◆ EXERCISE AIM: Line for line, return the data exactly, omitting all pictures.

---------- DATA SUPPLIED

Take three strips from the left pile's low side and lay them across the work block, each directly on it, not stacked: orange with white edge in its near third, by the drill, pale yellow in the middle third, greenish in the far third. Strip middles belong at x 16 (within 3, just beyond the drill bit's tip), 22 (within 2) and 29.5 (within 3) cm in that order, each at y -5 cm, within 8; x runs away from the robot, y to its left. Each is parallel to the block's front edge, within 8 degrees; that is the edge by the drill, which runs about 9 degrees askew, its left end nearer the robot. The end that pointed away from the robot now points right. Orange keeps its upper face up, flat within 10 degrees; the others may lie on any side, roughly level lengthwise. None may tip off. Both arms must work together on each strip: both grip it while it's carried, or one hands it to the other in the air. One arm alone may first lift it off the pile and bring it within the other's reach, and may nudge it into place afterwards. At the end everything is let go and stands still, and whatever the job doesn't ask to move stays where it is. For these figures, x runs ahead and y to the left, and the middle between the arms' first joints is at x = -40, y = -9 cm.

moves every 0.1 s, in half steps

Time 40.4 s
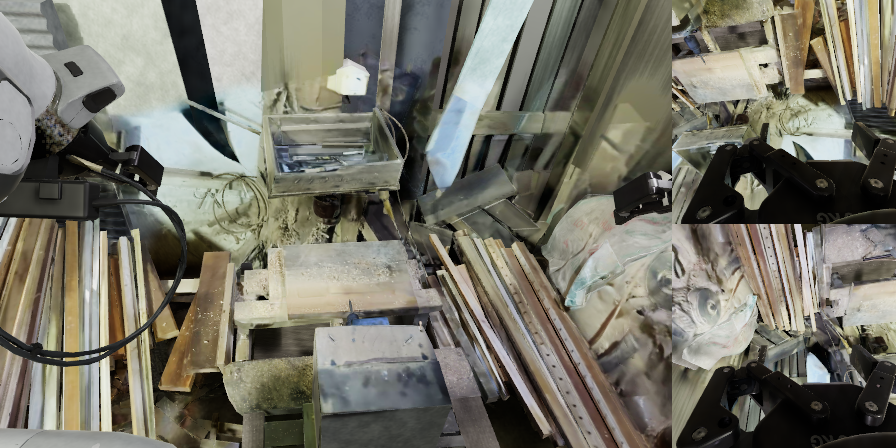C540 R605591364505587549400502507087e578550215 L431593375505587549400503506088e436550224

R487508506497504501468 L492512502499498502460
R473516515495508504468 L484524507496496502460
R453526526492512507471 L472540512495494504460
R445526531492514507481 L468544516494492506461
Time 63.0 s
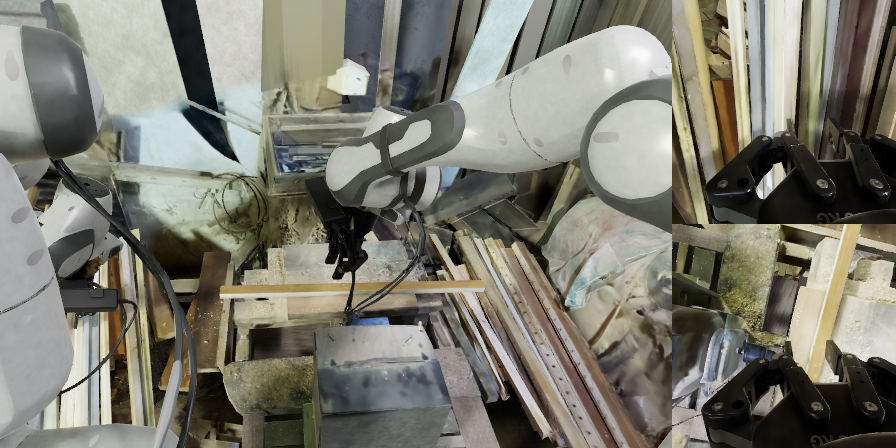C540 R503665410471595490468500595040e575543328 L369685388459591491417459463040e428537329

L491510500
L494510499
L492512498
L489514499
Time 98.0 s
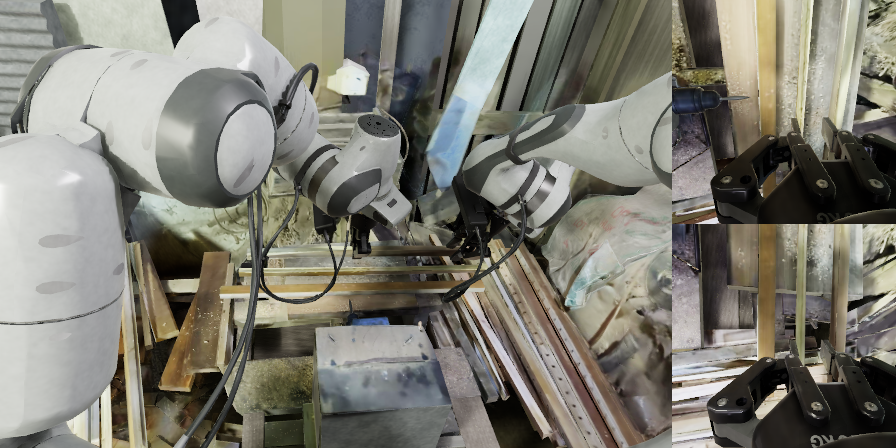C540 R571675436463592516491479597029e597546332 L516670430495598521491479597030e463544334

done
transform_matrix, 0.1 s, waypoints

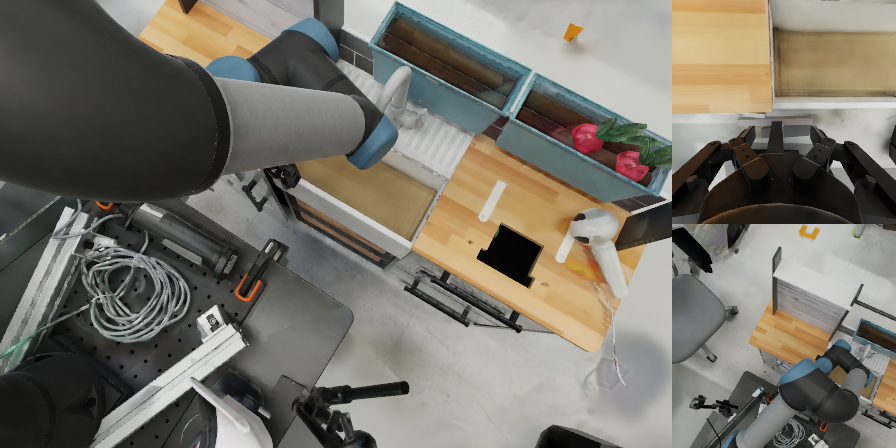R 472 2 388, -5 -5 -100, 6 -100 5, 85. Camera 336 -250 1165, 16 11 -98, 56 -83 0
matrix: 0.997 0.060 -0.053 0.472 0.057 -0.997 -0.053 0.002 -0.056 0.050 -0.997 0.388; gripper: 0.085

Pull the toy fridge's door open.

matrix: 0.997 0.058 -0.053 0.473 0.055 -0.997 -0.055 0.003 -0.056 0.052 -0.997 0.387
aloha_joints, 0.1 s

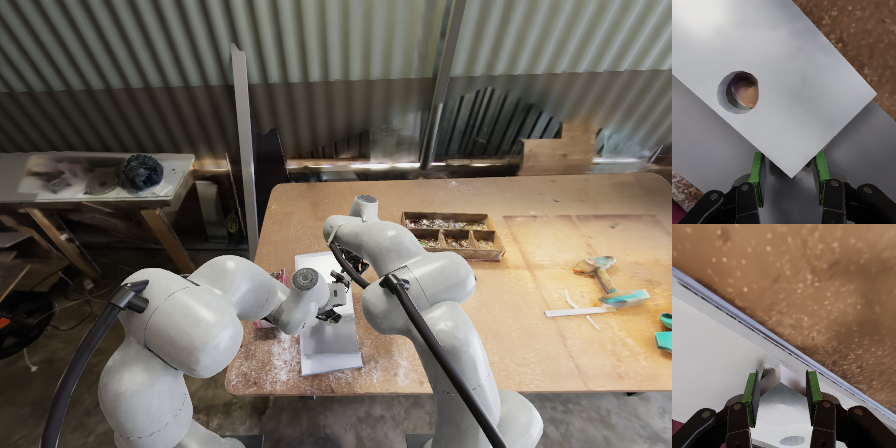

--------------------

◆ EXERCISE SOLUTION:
Take three strips from the left pile's low side and lay them across the work block, each directly on it, not stacked: orange with white edge in its near third, by the drill, pale yellow in the middle third, greenish in the far third. Strip middles belong at x 16 (within 3, just beyond the drill bit's tip), 22 (within 2) and 29.5 (within 3) cm in that order, each at y -5 cm, within 8; x runs away from the robot, y to its left. Each is parallel to the block's front edge, within 8 degrees; that is the edge by the drill, which runs about 9 degrees askew, its left end nearer the robot. The end that pointed away from the robot now points right. Orange keeps its upper face up, flat within 10 degrees; the others may lie on any side, roughly level lengthwise. None may tip off. Both arms must work together on each strip: both grip it while it's carried, or one hands it to the other in the air. One arm alone may first lift it off the pile and bring it within the other's reach, and may nudge it into place afterwards. At the end everything is let go and stands still, and whatever the job doesn't ask to move stays where it is. For these figures, x runs ahead and y to the left, and the middle between the arms' first joints is at x = -40, y = -9 cm.

moves every 0.1 s, in half steps

Time 40.4 s
C540 R605591364505587549400502507087e578550215 L431593375505587549400503506088e436550224

R487508506497504501468 L492512502499498502460
R473516515495508504468 L484524507496496502460
R453526526492512507471 L472540512495494504460
R445526531492514507481 L468544516494492506461
Time 63.0 s
C540 R503665410471595490468500595040e575543328 L369685388459591491417459463040e428537329

L491510500
L494510499
L492512498
L489514499
Time 98.0 s
C540 R571675436463592516491479597029e597546332 L516670430495598521491479597030e463544334

done
transform_matrix, 0.1 s, waypoints

R 472 2 388, -5 -5 -100, 6 -100 5, 85. Camera 336 -250 1165, 16 11 -98, 56 -83 0
matrix: 0.997 0.060 -0.053 0.472 0.057 -0.997 -0.053 0.002 -0.056 0.050 -0.997 0.388; gripper: 0.085

Pull the toy fridge's door open.

matrix: 0.997 0.058 -0.053 0.473 0.055 -0.997 -0.055 0.003 -0.056 0.052 -0.997 0.387
aloha_joints, 0.1 s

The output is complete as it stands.